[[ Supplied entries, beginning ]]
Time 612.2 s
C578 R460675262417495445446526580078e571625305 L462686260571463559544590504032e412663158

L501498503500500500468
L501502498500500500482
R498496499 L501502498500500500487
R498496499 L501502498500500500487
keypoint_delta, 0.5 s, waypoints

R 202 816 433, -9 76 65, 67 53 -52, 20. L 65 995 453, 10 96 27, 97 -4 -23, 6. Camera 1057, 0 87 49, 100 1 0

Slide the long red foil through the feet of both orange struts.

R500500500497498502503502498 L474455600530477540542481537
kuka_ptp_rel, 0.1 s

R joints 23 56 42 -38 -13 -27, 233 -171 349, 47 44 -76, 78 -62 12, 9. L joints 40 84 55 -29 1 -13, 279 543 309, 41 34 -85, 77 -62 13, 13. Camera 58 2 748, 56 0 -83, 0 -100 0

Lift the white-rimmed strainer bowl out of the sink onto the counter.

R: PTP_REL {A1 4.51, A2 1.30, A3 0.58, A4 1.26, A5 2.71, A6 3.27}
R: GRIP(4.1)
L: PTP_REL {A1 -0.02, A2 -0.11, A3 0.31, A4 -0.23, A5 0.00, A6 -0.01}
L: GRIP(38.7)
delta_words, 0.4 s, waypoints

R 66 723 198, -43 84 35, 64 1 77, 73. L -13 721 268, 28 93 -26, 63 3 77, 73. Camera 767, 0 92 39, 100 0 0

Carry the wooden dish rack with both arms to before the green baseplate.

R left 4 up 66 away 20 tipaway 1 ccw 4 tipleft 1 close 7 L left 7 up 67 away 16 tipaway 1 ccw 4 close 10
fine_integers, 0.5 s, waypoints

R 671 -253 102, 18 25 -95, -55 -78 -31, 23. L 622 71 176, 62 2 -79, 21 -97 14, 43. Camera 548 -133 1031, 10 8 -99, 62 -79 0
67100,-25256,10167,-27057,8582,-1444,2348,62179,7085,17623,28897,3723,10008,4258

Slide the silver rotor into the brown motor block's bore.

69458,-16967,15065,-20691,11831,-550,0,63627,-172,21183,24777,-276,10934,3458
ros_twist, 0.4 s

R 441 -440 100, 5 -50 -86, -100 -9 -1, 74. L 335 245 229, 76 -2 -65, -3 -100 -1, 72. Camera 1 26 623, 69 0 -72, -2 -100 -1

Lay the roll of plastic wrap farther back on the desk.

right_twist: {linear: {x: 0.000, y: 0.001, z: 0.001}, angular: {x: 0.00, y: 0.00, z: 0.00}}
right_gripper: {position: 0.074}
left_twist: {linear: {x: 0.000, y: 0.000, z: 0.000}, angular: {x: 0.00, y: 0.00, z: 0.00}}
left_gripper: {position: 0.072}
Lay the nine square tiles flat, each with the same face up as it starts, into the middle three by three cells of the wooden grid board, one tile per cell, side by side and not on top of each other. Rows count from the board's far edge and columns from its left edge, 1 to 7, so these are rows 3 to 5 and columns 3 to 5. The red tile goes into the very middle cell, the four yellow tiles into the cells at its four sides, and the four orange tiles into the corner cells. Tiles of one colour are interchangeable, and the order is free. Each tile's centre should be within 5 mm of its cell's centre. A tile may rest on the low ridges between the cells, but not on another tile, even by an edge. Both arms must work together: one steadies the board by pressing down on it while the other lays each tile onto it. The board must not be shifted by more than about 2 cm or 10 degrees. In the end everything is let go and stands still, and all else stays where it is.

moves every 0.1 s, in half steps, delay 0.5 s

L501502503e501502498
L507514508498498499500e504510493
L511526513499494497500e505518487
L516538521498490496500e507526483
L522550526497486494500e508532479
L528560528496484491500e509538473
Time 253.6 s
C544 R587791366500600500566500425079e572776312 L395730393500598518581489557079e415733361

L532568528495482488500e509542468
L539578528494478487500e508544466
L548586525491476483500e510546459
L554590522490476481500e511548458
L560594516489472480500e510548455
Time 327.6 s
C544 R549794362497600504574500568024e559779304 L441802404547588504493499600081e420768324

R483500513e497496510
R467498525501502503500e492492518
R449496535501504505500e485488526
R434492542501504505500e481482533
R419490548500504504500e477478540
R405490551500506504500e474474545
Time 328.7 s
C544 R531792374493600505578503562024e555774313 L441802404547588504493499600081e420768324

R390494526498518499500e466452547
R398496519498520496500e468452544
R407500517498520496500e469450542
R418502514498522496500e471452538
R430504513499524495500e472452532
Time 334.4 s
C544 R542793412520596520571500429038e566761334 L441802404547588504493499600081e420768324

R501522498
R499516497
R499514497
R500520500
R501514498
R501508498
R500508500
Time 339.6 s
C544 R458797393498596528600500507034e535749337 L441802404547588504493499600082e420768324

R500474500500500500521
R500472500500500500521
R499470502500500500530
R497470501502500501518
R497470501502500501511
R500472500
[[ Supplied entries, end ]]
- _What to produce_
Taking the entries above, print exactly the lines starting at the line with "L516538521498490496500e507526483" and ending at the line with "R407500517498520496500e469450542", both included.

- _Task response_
L516538521498490496500e507526483
L522550526497486494500e508532479
L528560528496484491500e509538473
Time 253.6 s
C544 R587791366500600500566500425079e572776312 L395730393500598518581489557079e415733361

L532568528495482488500e509542468
L539578528494478487500e508544466
L548586525491476483500e510546459
L554590522490476481500e511548458
L560594516489472480500e510548455
Time 327.6 s
C544 R549794362497600504574500568024e559779304 L441802404547588504493499600081e420768324

R483500513e497496510
R467498525501502503500e492492518
R449496535501504505500e485488526
R434492542501504505500e481482533
R419490548500504504500e477478540
R405490551500506504500e474474545
Time 328.7 s
C544 R531792374493600505578503562024e555774313 L441802404547588504493499600081e420768324

R390494526498518499500e466452547
R398496519498520496500e468452544
R407500517498520496500e469450542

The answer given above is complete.